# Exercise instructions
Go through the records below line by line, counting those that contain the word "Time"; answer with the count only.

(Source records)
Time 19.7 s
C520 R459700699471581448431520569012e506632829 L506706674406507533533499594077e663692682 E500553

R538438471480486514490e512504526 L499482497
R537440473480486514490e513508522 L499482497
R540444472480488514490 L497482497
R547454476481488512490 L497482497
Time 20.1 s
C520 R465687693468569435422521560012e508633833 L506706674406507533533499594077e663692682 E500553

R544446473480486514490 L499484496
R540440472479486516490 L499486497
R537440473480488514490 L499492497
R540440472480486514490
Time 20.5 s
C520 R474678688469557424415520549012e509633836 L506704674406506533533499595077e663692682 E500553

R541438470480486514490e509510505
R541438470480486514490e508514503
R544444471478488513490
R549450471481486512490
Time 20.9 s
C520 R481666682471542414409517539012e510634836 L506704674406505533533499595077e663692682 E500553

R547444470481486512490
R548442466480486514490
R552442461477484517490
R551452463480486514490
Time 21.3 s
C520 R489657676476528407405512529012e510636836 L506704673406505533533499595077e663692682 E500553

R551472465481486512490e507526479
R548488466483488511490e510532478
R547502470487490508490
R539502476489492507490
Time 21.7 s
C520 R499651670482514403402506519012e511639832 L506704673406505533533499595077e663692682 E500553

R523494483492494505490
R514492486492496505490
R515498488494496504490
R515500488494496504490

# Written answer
6